После кухонной тьмы двор показался Мите ярко освещенным. Полная луна лила сильный ртутный свет, в котором все предметы выглядели, как на недодержанном негативе — слишком черными или слишком белыми. Воздух был влажный, острый, как огуречный рассол. «Классическая погода для бомбежки», — подумал Митя.
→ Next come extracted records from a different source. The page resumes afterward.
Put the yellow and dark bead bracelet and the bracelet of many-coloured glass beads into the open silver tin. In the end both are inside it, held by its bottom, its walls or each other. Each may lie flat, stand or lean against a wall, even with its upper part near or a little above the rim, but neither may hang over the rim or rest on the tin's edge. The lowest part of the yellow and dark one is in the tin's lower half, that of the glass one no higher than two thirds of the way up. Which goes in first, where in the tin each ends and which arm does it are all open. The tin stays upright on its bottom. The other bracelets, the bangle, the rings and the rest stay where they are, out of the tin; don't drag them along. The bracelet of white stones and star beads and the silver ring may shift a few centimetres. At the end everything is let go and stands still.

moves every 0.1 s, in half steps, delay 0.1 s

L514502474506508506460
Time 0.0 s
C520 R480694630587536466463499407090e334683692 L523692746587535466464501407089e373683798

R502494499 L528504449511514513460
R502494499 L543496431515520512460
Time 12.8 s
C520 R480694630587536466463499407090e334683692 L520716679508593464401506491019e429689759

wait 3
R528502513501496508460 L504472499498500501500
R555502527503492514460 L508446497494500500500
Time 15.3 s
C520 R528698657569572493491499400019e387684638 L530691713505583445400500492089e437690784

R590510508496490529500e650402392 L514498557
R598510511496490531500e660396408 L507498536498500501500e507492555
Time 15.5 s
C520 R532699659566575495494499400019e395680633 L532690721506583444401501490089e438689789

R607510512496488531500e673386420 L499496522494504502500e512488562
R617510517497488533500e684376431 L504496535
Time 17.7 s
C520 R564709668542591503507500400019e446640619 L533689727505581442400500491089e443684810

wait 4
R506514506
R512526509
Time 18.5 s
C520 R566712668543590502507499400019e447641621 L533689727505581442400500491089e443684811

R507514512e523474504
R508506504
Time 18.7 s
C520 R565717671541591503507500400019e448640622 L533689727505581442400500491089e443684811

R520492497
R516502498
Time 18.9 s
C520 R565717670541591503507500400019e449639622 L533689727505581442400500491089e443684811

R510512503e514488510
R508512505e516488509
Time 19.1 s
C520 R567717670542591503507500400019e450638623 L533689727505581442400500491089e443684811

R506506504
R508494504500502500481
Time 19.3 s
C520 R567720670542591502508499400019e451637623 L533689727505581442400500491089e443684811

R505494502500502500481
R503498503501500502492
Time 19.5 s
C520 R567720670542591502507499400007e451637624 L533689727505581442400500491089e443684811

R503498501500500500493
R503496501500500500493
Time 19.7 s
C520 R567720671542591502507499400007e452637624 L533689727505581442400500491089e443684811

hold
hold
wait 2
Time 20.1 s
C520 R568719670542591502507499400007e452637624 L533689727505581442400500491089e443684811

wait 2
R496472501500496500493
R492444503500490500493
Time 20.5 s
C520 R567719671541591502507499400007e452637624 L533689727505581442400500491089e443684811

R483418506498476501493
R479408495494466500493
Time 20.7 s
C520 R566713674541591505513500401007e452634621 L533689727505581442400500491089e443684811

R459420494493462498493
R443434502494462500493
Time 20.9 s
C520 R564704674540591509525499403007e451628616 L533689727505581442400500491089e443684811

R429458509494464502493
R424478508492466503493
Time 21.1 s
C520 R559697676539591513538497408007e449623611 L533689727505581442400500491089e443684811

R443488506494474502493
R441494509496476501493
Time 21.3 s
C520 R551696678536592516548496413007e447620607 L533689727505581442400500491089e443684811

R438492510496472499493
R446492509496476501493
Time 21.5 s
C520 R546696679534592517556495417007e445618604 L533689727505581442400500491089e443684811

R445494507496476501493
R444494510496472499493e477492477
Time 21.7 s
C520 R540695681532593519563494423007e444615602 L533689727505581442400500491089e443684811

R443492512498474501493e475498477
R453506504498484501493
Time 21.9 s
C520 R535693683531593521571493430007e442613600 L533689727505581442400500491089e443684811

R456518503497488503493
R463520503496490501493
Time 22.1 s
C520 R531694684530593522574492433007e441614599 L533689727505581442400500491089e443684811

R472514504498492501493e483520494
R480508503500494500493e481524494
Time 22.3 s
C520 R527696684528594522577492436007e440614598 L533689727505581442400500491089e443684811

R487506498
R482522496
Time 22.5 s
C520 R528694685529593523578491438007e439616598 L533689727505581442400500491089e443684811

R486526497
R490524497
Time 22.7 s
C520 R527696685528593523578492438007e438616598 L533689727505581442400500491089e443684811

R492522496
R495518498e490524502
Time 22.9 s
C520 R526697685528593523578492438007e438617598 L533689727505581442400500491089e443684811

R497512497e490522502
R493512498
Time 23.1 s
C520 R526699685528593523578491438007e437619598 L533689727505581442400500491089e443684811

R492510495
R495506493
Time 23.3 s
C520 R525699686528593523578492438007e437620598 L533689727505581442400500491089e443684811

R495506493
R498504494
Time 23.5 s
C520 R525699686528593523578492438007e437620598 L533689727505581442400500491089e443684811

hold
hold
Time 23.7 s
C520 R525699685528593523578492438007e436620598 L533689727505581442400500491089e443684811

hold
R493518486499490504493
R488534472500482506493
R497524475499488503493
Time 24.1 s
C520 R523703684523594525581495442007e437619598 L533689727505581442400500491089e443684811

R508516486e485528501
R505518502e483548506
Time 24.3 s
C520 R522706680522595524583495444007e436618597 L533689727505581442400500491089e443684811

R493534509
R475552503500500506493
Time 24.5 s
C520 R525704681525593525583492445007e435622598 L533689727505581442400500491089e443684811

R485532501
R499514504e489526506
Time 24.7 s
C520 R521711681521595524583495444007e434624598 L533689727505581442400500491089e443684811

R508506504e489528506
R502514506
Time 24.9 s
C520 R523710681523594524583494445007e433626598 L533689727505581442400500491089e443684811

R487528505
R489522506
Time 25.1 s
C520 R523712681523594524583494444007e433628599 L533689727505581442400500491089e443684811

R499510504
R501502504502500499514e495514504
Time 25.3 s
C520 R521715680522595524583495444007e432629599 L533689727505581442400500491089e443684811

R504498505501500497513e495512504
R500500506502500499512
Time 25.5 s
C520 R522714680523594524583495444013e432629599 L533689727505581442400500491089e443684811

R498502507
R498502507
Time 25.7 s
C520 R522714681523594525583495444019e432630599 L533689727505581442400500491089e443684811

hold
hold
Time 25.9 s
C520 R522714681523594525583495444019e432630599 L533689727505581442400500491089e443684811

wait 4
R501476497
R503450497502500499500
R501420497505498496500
С минуту он рассматривал небо, затем взгляд его остановился на полузасыпанном снегом черном окне. Лунный свет туда не достигал, чернота была глухая, в разбитой форточке бельмом торчал кусок грязного асбеста.
Решение родилось внезапно: он простоит во дворе ровно десять минут. Если в течение этих десяти минут из флигеля выйдет Тамара — он подойдет и заговорит. Вероятность встречи ничтожна, но, если б маловероятное все же случилось, Митя готов был усмотреть в этом указующий перст. Если же — что гораздо вероятнее — выйдет не Тамара, а любой другой человек — все равно, мужчина или женщина, — это следовало рассматривать как предостережение и указание на необходимость неуклонного выполнения ранее принятых решений.